On Oct 10, 2005, at 12:01 AM, Paul Querna wrote:
Brian Pane wrote:
With the batch of commits I did this weekend, the Event MPM in
the async-dev Subversion branch now does write completion
in a nonblocking manner. Once an entire response has been
generated and passed to the output filter chain, the MPM's
poller/listener thread watches the connection for writability
events. When the connection becomes writable, the poller
thread sends it to one of the worker threads, which writes
some more output.
If the content has already been generated, why add the overhead of
the context switch/sending to another thread? Can't the same event
thread do a non-blocking write?
Once it finishes writing, then yes, we do require a context-switch
to another thread to do logging/cleanup.
I am mostly thinking about downloading a 1 gig file with the
current pattern against a slow client. A non-blocking write might
only do ~64k at a time, and causing 1 gig/64k context switches,
which seems less than optimal.
If I had to choose, I'd rather do the context switches than devote a
thread (and the associated stack space) to the connection until
the writes are finished--especially if the server is delivering a
thousand 1GB files to slow clients concurrently.
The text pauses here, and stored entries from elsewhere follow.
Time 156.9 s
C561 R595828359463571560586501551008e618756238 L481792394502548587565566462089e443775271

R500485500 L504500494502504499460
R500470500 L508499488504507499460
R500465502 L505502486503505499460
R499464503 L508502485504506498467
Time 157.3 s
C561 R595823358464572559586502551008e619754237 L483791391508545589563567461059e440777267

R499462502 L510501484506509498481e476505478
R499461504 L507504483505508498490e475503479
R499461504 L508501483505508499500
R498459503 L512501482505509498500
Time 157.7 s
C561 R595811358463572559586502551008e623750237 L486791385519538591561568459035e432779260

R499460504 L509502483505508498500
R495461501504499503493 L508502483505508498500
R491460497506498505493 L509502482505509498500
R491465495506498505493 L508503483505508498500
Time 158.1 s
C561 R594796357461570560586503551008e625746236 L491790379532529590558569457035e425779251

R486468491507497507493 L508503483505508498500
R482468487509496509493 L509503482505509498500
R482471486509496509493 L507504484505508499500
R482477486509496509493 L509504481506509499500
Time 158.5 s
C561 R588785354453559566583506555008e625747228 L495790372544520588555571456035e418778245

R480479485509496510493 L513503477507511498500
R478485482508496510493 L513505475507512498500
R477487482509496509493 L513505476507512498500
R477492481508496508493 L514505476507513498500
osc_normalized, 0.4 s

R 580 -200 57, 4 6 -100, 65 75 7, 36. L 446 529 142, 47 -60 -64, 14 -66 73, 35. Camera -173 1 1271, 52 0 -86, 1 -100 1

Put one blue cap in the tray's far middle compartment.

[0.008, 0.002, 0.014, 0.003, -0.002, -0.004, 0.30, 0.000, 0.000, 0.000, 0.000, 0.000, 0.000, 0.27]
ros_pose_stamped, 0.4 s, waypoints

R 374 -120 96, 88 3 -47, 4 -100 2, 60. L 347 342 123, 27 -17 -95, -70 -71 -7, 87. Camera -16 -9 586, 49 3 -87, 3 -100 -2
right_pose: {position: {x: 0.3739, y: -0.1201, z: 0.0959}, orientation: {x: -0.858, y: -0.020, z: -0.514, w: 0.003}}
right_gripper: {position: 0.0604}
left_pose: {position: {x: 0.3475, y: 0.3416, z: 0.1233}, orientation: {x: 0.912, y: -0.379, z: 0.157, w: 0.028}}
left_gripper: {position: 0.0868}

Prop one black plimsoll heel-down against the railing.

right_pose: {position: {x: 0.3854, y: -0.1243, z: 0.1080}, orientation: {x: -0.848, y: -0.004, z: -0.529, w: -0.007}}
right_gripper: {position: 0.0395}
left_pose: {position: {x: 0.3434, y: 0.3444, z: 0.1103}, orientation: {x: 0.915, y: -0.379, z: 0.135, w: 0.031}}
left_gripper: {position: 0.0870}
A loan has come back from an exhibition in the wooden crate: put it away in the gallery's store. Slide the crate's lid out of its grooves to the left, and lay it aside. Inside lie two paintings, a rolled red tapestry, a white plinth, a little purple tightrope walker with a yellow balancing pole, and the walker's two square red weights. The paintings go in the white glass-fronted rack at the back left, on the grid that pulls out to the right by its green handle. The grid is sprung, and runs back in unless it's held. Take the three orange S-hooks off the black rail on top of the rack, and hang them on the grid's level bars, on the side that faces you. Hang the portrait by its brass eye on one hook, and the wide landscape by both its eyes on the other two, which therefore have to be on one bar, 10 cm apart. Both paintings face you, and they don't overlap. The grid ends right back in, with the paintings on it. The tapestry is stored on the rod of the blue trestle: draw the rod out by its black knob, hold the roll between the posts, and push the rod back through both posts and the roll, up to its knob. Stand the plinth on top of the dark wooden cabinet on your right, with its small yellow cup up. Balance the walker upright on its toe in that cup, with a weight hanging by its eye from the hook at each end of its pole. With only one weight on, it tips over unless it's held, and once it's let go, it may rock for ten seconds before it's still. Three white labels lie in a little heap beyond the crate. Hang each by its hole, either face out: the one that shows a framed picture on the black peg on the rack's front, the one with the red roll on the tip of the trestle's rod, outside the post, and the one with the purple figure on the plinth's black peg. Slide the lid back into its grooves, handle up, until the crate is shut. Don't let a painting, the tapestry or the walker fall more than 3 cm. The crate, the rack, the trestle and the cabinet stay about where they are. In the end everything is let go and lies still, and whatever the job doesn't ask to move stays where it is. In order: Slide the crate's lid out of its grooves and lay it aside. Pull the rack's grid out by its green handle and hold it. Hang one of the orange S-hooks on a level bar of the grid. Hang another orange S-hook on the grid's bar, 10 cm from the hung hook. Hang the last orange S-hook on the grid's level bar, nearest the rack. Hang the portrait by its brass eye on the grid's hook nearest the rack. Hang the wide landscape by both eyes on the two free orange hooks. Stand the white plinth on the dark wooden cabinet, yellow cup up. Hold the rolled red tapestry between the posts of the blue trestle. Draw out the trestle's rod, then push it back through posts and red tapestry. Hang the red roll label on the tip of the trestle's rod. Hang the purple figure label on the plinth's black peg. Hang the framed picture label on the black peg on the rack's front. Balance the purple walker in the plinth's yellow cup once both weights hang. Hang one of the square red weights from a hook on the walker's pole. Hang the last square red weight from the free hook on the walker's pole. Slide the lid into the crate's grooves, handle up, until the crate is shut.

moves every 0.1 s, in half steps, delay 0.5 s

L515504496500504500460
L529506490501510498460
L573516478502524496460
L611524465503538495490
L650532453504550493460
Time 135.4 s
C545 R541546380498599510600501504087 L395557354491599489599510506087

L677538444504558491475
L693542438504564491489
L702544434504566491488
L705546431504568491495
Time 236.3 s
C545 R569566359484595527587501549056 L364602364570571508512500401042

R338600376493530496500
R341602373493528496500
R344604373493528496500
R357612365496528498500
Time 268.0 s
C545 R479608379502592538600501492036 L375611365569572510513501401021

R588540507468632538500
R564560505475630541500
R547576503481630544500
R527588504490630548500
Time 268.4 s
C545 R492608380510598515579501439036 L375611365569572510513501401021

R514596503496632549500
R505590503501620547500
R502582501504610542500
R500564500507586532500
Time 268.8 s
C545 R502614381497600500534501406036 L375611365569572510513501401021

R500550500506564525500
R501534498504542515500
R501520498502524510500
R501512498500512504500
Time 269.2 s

However, it's probably possible to have _both_ a high ratio
of connections to threads (for scalability) and a low ratio of
context switches to megabytes delivered (for efficiency).
The Event MPM currently has to do a lot of context switching
because it detects events in one thread and processes them
in another. If we add async write completion to the
Leader/Followers MPM (or incorporate a leader/follower
thread model into Event), it should reduce the context
switches considerably.
...
- The main pollset in the Event MPM currently is sized to
hold up to one socket descriptor per worker thread. With
asynchronous keepalives and write completion, the pollset
should accommodate many descriptors per thread.
The pollset is auto-resizable. That number is just the maximum
number of events that will ever be returned by a single call to
_poll(). This number if perfect for the number of threads, since
we can never dispatch to more than the number of threads we have...
Ah, thanks. I missed that key point. It makes more sense now.